Most of these avenues are slow and expensive, and there is no guarantee of success.
Punishments by your co-workers
If you’re being punished by your co-workers, that might or might not be legally considered a reprisal. If a boss or another person with authority over you has some control over the situation, it’s a reprisal. If they don’t, it isn’t.
That doesn’t mean punishment by your co-workers isn’t damaging. It definitely can be. It just means it’s not legally considered a reprisal, which means your employer can’t be held accountable for it.
Here are some common ways in which co-workers punish people:
- They leave you out of social gatherings.
- They refuse to talk to you.
- They talk about you negatively to other people.
- They drop you from email or text exchanges.
- They don’t help you with work tasks, or they set you up to fail at them.
- They don’t help you if you’re in an unsafe situation.
- They play abusive pranks on you or tell offensive “jokes” at your expense.
- They use slurs to describe you.
- They threaten or bully you, verbally or physically.
- They damage your personal property.
If it’s bad enough, then your workplace might be what’s called “toxic.” That’s a legal term.
There is no single legal definition of a toxic work environment. But generally it’s considered to be a workplace where there is so much harassment and abuse that a reasonable person would find it intolerable to work there.
It can be hard to tell if your workplace is toxic. There are lots of bad workplaces, but not all of them are toxic.
It’s not necessarily a toxic workplace if:
- People don’t like you.
- People are rude to you.
- People ignore you.
- People play a lot of pranks and tell crass jokes.
- People make it hard for you to do your job.
But it may be a toxic workplace, especially if:
- You are being harassed all the time.
- You feel unsafe or threatened.
- Any reasonable person would find what’s happening to you intolerable.
- Your employer knows about it and doesn’t do anything to stop it.
There’s an important distinction between a workplace that’s “toxic” versus one that’s “poisoned.” In a toxic workplace, you personally are being treated badly. In a poisoned workplace, sexual harassment is not just hurting one or two people but is creating a poisoned environment by sexualizing the workplace for everyone. Everyone is being affected. If you’re trying to prove that you’re experiencing reprisals because you complained about being sexually harassed, you can show evidence that it has become toxic for you or you can also show how it has poisoned the workplace for everyone. Or both.
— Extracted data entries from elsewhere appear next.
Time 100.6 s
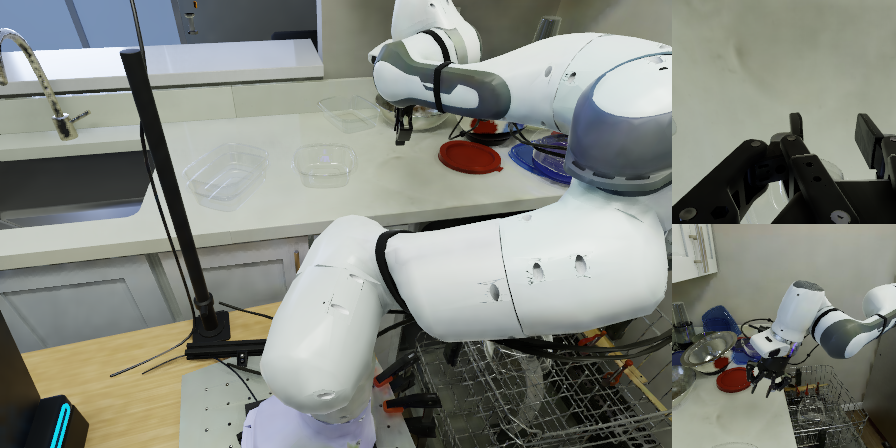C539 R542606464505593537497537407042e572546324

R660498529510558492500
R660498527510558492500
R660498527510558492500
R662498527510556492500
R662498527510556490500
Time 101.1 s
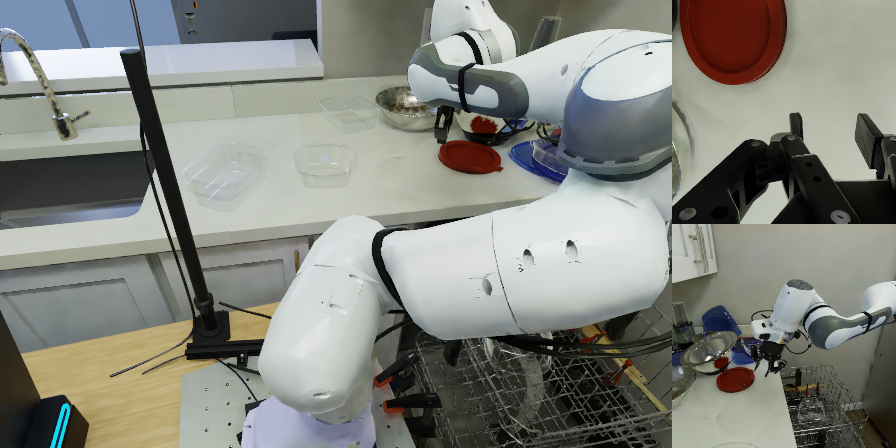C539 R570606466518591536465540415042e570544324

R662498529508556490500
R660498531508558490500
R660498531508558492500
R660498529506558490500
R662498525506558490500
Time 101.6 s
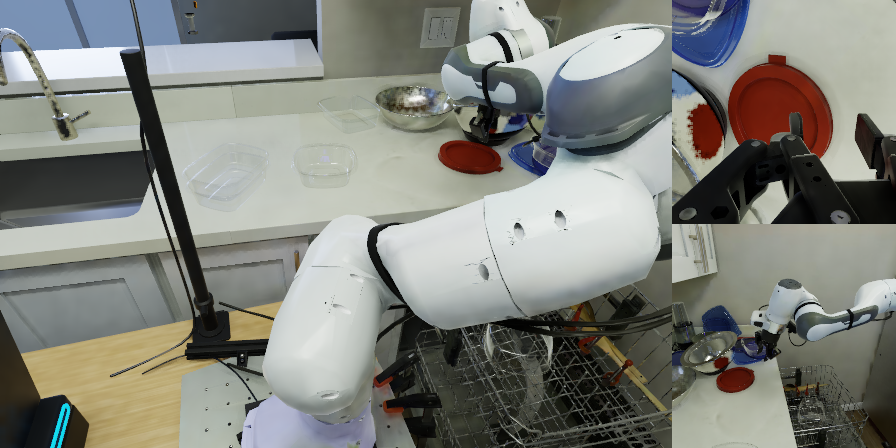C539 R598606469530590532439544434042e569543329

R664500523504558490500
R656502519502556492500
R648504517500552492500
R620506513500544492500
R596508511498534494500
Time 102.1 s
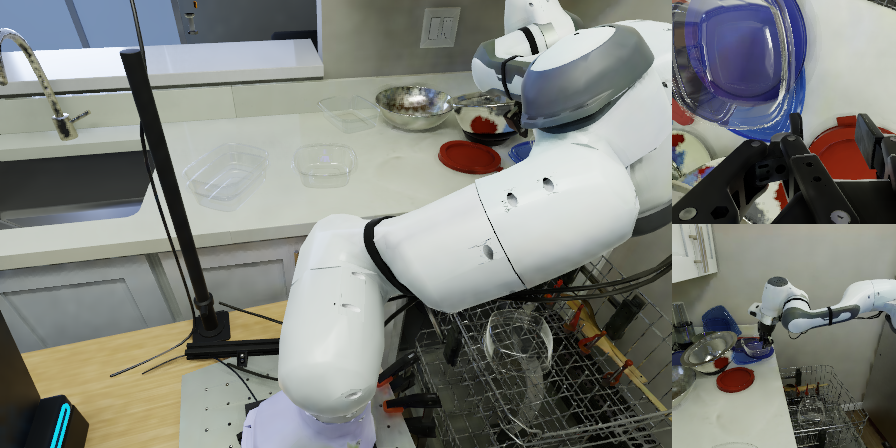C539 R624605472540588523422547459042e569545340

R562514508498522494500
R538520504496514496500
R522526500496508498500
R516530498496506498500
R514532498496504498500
If this all sounds complicated, it is! That’s why we advise you to get a lawyer if you can.
How and where to get help
Your employer has a legal obligation to provide you with a harassment-free environment. If your workplace is getting toxic to the point where it’s intolerable, there are places you can go for help.
- First, you can report it to your employer or union, and remind them of their obligations. If they don’t address the problem, that may violate health and safety laws.
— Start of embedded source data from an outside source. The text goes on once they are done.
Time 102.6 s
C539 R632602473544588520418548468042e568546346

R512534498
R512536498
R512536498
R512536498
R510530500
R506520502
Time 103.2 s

- If you belong to a union, you can ask it to bring a grievance against your employer.
- You can file a complaint with the Human Rights Tribunal, saying that your employer failed to protect you against harassment, allowing your human rights to be violated. If you have already started a human rights complaint for compensation, you can add the impact of the reprisals to your complaint.
- If you’re not a union member, you can start a civil action against your employer saying you have experienced constructive dismissal, because your employer’s failure to protect you against harassment amounts to a fundamental change to your employment agreement. If you are considering this, consult a lawyer first.